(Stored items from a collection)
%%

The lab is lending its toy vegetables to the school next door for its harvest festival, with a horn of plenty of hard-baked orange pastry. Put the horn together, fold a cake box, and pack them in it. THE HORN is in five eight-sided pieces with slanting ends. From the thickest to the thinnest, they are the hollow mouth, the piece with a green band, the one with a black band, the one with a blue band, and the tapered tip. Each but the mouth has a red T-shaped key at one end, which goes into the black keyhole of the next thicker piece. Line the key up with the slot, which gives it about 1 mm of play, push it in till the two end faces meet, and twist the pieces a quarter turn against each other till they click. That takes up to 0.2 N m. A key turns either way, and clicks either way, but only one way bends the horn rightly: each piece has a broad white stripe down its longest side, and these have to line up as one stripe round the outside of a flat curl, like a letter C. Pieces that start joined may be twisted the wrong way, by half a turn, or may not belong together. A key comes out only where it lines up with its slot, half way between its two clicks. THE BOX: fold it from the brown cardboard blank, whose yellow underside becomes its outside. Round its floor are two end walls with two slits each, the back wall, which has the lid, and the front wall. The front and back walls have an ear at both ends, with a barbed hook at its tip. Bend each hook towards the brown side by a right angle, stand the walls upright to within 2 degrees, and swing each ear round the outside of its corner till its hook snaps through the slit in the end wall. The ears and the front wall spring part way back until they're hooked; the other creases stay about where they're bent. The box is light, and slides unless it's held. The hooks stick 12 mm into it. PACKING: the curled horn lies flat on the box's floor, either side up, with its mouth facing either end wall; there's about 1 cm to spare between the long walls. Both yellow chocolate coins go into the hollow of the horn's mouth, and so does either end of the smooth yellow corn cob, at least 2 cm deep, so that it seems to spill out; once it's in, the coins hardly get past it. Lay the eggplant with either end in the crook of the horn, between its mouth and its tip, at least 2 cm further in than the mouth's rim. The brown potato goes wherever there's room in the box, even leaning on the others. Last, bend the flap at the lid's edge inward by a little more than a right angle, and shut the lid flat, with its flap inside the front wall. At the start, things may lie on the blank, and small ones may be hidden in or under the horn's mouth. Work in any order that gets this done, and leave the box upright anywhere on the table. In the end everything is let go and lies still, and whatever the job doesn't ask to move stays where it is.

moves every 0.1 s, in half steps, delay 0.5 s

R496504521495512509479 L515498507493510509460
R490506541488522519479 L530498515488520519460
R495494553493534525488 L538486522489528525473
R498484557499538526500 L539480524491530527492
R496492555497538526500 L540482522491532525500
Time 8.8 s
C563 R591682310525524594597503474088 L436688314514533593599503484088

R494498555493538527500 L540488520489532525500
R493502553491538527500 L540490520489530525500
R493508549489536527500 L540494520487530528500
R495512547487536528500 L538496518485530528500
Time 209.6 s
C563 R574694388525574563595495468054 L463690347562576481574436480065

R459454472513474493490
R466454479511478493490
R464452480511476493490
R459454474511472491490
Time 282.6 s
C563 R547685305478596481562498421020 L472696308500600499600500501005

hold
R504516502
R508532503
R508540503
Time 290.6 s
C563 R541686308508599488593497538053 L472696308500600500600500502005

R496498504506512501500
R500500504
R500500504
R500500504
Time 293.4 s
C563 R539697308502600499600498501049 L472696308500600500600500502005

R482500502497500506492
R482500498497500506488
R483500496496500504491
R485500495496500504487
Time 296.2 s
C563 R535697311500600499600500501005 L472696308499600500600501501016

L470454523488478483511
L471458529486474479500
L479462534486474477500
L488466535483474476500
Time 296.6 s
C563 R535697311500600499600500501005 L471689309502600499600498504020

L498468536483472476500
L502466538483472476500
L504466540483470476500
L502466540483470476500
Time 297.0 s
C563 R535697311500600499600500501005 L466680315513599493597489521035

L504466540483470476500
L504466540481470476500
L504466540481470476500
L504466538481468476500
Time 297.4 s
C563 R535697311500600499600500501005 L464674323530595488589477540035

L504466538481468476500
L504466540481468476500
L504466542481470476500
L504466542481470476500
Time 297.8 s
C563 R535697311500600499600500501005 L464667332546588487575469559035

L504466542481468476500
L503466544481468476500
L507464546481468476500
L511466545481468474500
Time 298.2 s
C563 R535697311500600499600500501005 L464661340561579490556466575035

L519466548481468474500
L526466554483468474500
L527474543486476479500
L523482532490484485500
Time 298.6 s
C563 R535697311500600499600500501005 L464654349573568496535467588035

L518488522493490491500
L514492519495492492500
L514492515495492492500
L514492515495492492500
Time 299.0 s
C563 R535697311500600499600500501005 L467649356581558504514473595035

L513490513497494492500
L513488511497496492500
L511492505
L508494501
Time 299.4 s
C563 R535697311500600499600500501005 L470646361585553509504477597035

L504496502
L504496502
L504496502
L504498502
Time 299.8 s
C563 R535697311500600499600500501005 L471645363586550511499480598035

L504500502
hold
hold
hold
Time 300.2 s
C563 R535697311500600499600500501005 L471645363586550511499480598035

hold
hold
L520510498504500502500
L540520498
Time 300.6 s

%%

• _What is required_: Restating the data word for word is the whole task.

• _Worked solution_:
The lab is lending its toy vegetables to the school next door for its harvest festival, with a horn of plenty of hard-baked orange pastry. Put the horn together, fold a cake box, and pack them in it. THE HORN is in five eight-sided pieces with slanting ends. From the thickest to the thinnest, they are the hollow mouth, the piece with a green band, the one with a black band, the one with a blue band, and the tapered tip. Each but the mouth has a red T-shaped key at one end, which goes into the black keyhole of the next thicker piece. Line the key up with the slot, which gives it about 1 mm of play, push it in till the two end faces meet, and twist the pieces a quarter turn against each other till they click. That takes up to 0.2 N m. A key turns either way, and clicks either way, but only one way bends the horn rightly: each piece has a broad white stripe down its longest side, and these have to line up as one stripe round the outside of a flat curl, like a letter C. Pieces that start joined may be twisted the wrong way, by half a turn, or may not belong together. A key comes out only where it lines up with its slot, half way between its two clicks. THE BOX: fold it from the brown cardboard blank, whose yellow underside becomes its outside. Round its floor are two end walls with two slits each, the back wall, which has the lid, and the front wall. The front and back walls have an ear at both ends, with a barbed hook at its tip. Bend each hook towards the brown side by a right angle, stand the walls upright to within 2 degrees, and swing each ear round the outside of its corner till its hook snaps through the slit in the end wall. The ears and the front wall spring part way back until they're hooked; the other creases stay about where they're bent. The box is light, and slides unless it's held. The hooks stick 12 mm into it. PACKING: the curled horn lies flat on the box's floor, either side up, with its mouth facing either end wall; there's about 1 cm to spare between the long walls. Both yellow chocolate coins go into the hollow of the horn's mouth, and so does either end of the smooth yellow corn cob, at least 2 cm deep, so that it seems to spill out; once it's in, the coins hardly get past it. Lay the eggplant with either end in the crook of the horn, between its mouth and its tip, at least 2 cm further in than the mouth's rim. The brown potato goes wherever there's room in the box, even leaning on the others. Last, bend the flap at the lid's edge inward by a little more than a right angle, and shut the lid flat, with its flap inside the front wall. At the start, things may lie on the blank, and small ones may be hidden in or under the horn's mouth. Work in any order that gets this done, and leave the box upright anywhere on the table. In the end everything is let go and lies still, and whatever the job doesn't ask to move stays where it is.

moves every 0.1 s, in half steps, delay 0.5 s

R496504521495512509479 L515498507493510509460
R490506541488522519479 L530498515488520519460
R495494553493534525488 L538486522489528525473
R498484557499538526500 L539480524491530527492
R496492555497538526500 L540482522491532525500
Time 8.8 s
C563 R591682310525524594597503474088 L436688314514533593599503484088

R494498555493538527500 L540488520489532525500
R493502553491538527500 L540490520489530525500
R493508549489536527500 L540494520487530528500
R495512547487536528500 L538496518485530528500
Time 209.6 s
C563 R574694388525574563595495468054 L463690347562576481574436480065

R459454472513474493490
R466454479511478493490
R464452480511476493490
R459454474511472491490
Time 282.6 s
C563 R547685305478596481562498421020 L472696308500600499600500501005

hold
R504516502
R508532503
R508540503
Time 290.6 s
C563 R541686308508599488593497538053 L472696308500600500600500502005

R496498504506512501500
R500500504
R500500504
R500500504
Time 293.4 s
C563 R539697308502600499600498501049 L472696308500600500600500502005

R482500502497500506492
R482500498497500506488
R483500496496500504491
R485500495496500504487
Time 296.2 s
C563 R535697311500600499600500501005 L472696308499600500600501501016

L470454523488478483511
L471458529486474479500
L479462534486474477500
L488466535483474476500
Time 296.6 s
C563 R535697311500600499600500501005 L471689309502600499600498504020

L498468536483472476500
L502466538483472476500
L504466540483470476500
L502466540483470476500
Time 297.0 s
C563 R535697311500600499600500501005 L466680315513599493597489521035

L504466540483470476500
L504466540481470476500
L504466540481470476500
L504466538481468476500
Time 297.4 s
C563 R535697311500600499600500501005 L464674323530595488589477540035

L504466538481468476500
L504466540481468476500
L504466542481470476500
L504466542481470476500
Time 297.8 s
C563 R535697311500600499600500501005 L464667332546588487575469559035

L504466542481468476500
L503466544481468476500
L507464546481468476500
L511466545481468474500
Time 298.2 s
C563 R535697311500600499600500501005 L464661340561579490556466575035

L519466548481468474500
L526466554483468474500
L527474543486476479500
L523482532490484485500
Time 298.6 s
C563 R535697311500600499600500501005 L464654349573568496535467588035

L518488522493490491500
L514492519495492492500
L514492515495492492500
L514492515495492492500
Time 299.0 s
C563 R535697311500600499600500501005 L467649356581558504514473595035

L513490513497494492500
L513488511497496492500
L511492505
L508494501
Time 299.4 s
C563 R535697311500600499600500501005 L470646361585553509504477597035

L504496502
L504496502
L504496502
L504498502
Time 299.8 s
C563 R535697311500600499600500501005 L471645363586550511499480598035

L504500502
hold
hold
hold
Time 300.2 s
C563 R535697311500600499600500501005 L471645363586550511499480598035

hold
hold
L520510498504500502500
L540520498
Time 300.6 s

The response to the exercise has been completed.